Getting ready for the new season? Pre-season training isn’t just about cardio and strength—it’s also the best time to improve your flexibility and mobility. Adding stretches and mobility exercises to your routine can help you play at your best, prevent injuries, and recover faster, especially as the season progresses.
In this guide, we’ll cover the top stretches and mobility exercises every footballer should add to their pre-season routine.
- Dynamic Warm-Ups to Get Started
Dynamic stretches are a great way to increase your heart rate and loosen up muscles before getting into deeper stretches. Here are three go-to moves to warm up effectively:
- High Knees: This move warms up the core and leg muscles, improving circulation throughout your lower body. Lift each knee as high as you can while engaging your core, and keep a steady rhythm.

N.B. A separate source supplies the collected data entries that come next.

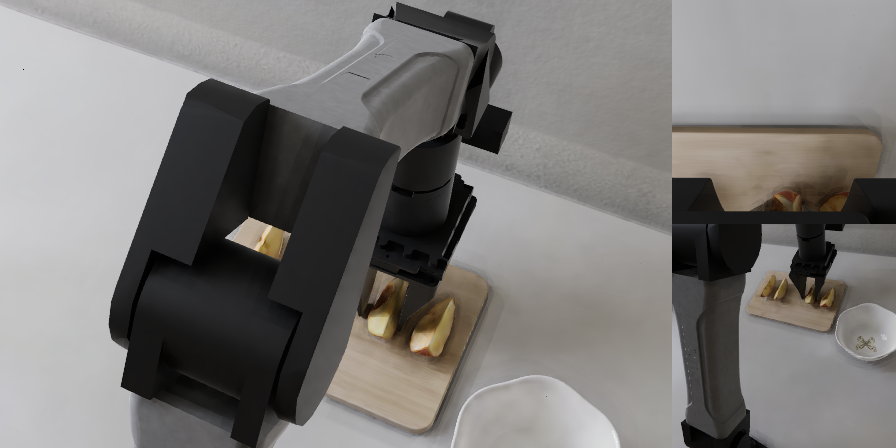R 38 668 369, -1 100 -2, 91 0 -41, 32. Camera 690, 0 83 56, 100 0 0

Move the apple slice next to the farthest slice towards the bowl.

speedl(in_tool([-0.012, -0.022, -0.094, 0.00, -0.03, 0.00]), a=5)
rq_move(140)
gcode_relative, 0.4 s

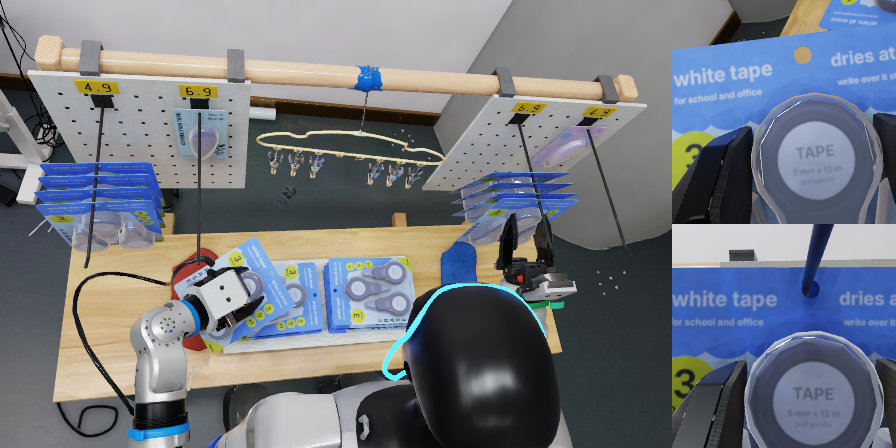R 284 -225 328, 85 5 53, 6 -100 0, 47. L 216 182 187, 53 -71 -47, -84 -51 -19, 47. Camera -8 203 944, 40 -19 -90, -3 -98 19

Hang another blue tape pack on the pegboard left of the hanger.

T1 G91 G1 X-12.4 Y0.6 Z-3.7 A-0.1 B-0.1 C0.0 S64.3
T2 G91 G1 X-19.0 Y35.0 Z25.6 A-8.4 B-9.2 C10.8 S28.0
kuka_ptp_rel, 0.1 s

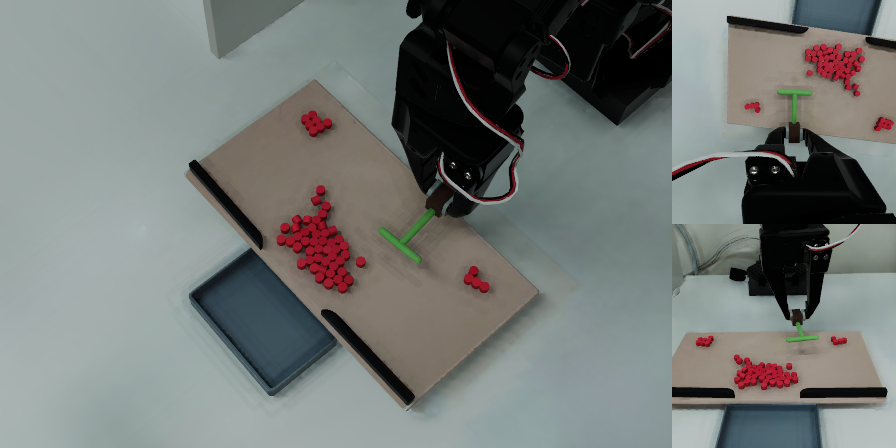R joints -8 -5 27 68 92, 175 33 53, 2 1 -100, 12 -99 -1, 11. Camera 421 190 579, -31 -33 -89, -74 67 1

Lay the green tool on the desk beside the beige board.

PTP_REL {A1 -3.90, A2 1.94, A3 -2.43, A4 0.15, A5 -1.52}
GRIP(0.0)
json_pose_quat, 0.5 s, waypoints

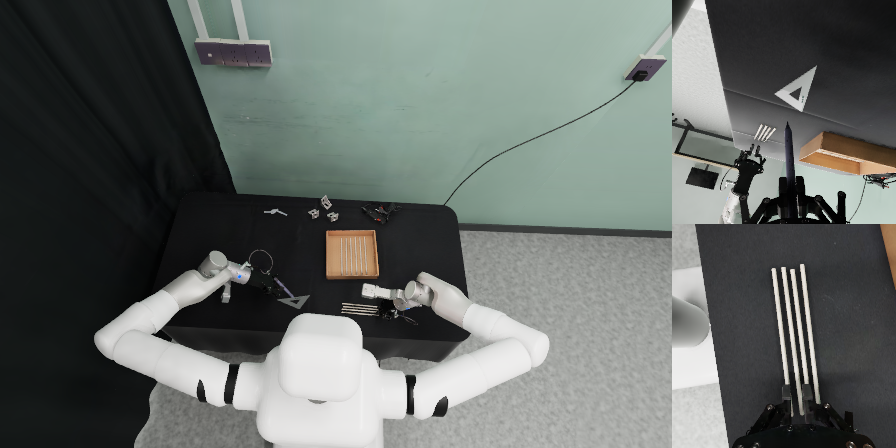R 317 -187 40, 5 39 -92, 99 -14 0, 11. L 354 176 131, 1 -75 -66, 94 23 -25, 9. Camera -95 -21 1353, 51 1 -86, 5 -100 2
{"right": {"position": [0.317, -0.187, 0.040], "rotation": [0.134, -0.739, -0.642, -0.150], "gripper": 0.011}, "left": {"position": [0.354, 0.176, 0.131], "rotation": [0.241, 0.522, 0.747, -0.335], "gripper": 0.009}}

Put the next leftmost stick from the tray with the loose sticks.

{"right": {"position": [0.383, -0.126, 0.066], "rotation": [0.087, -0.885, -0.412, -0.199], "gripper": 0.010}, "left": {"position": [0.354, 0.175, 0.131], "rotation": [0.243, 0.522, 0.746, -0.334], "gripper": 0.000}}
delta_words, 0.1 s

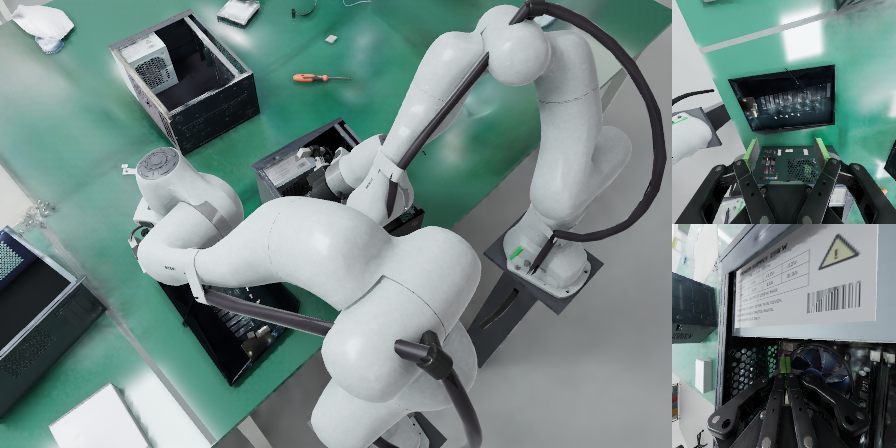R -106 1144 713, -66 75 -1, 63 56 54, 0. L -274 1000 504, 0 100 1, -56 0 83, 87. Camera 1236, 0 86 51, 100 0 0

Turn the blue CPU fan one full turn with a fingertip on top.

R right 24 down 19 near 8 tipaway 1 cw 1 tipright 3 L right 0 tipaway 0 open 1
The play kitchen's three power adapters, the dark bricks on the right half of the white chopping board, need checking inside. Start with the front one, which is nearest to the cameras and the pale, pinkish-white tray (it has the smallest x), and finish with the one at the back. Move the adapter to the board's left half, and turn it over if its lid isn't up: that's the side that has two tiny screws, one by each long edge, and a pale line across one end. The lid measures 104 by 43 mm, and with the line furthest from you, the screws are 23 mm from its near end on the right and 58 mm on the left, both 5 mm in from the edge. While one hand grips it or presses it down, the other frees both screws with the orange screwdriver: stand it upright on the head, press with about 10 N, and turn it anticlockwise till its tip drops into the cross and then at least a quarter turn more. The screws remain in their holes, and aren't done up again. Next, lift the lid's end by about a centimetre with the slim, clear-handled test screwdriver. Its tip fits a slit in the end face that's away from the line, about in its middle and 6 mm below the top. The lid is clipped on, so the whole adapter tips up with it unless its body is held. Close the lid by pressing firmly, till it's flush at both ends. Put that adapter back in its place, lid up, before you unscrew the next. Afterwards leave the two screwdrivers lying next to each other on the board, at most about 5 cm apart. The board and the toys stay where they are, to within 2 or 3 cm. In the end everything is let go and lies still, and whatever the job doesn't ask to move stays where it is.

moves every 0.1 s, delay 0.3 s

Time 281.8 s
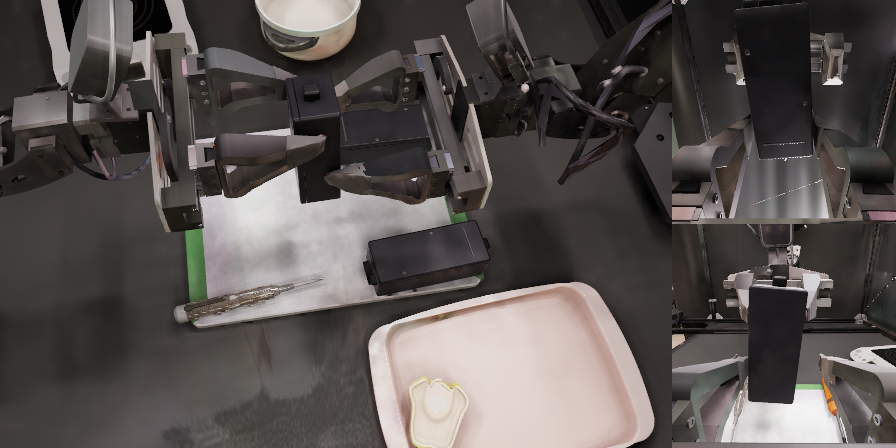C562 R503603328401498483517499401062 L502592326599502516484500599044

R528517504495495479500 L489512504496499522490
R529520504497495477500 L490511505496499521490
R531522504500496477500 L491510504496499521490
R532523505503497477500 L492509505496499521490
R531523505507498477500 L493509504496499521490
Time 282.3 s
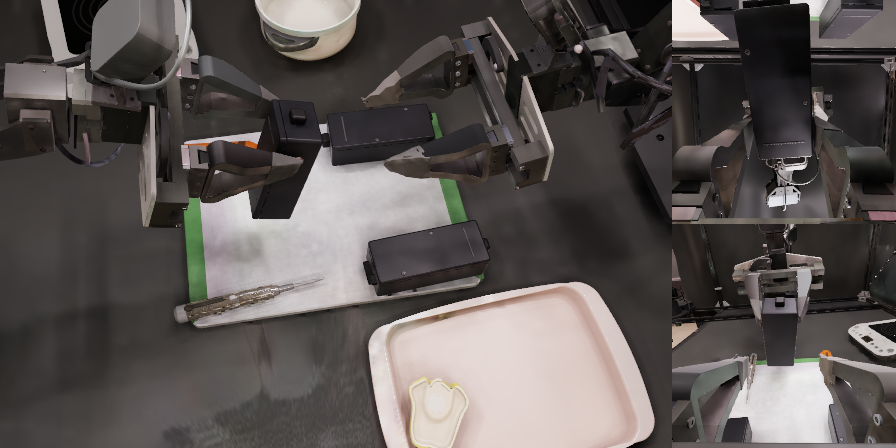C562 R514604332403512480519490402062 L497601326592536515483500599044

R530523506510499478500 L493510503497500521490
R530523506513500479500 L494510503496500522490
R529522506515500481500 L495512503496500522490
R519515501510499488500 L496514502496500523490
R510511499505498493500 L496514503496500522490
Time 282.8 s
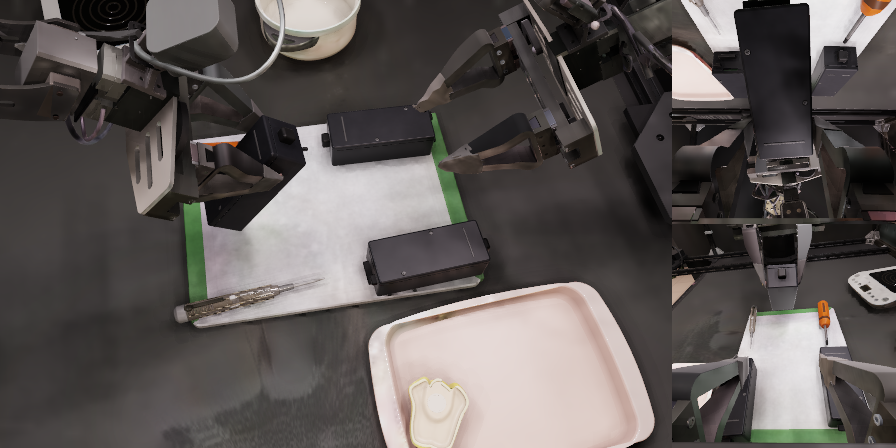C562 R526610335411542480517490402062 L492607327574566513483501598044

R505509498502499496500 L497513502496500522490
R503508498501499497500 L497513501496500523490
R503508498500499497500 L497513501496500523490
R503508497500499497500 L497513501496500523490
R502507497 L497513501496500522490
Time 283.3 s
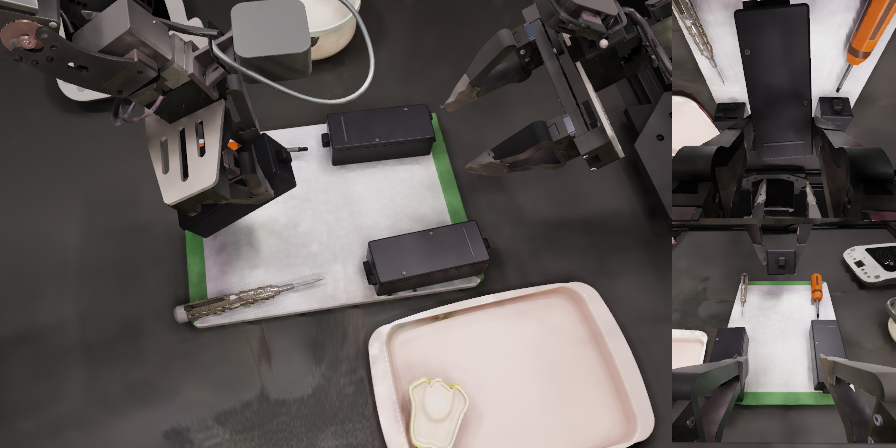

- Leg Swings: This one’s a favourite among footballers because it loosens up the hips and hamstrings. Stand on one leg and gently swing the other leg forward and back, increasing the range with each swing.
- Lunges with Torso Twist: Start with a standard lunge, but add a twist at the waist. This move stretches hip flexors, engages the core, and prepares the legs for quick directional changes.
- Key Stretches for Flexibility
With your muscles warm, it’s time to focus on flexibility. These stretches target the lower body, crucial for football movements like sprinting and changing direction.
- Standing Quad Stretch: Stand on one leg, grab your other ankle, and pull it gently towards your glutes. Hold for 20-30 seconds, switch sides, and feel your quadriceps release tension. This can help prevent knee strain and boost range of motion.
- Hamstring Stretch: Stand with one foot slightly forward and bend at the waist, reaching towards your toes. This stretch keeps the hamstrings loose, which is essential for quick sprints.
- Calf Stretch: Place one foot behind the other in a staggered stance and press your back heel down into the ground. This stretch is crucial for ankle flexibility and preventing Achilles strain.
- Mobility Drills for Core and Balance
Football isn’t just about speed; mobility and stability are key to strong, fluid movements. These mobility exercises help improve your core strength and balance.
- World’s Greatest Stretch: A football classic, this stretch hits multiple muscle groups at once. Begin in a high lunge, place your opposite hand down, and twist your torso, reaching one hand towards the sky. You’ll feel it in your hip flexors, hamstrings, and lower back.
- Scorpion Stretch: Lie on your stomach with arms outstretched, lift one leg, and reach it across your body. This move loosens up the lower back and improves hip mobility.
- Ankle Mobility Drills: Ankles are often overlooked, but strong ankles are key for explosive play. Simple drills like controlled ankle rotations and dorsiflexion stretches help prepare your ankles for the demands of the game.
- Cool-Down Stretches
After practice, cool-down stretches help reduce soreness and aid in muscle recovery. Try adding these moves to your cool-down:
- Child’s Pose: A relaxing stretch for the back, shoulders, and hips. It’s a great way to release tension and stretch the entire body.
- Seated Forward Fold: Sit on the ground with legs extended and reach forward to your toes. This stretch targets the hamstrings and lower back.
- Hip Flexor Stretch: Step into a lunge and gently lower your hips, stretching the hip flexors. Hold for 30 seconds on each side to release any lingering tension.
Wrap-Up: Commit to Consistency
Pre-season is your chance to build a solid foundation. By incorporating these stretches and mobility drills into your routine, you’ll be preparing your body for the intensity of the season while also improving your performance and recovery.
Stick to a routine of doing these stretches 3-4 times per week, and your body will thank you once the games start!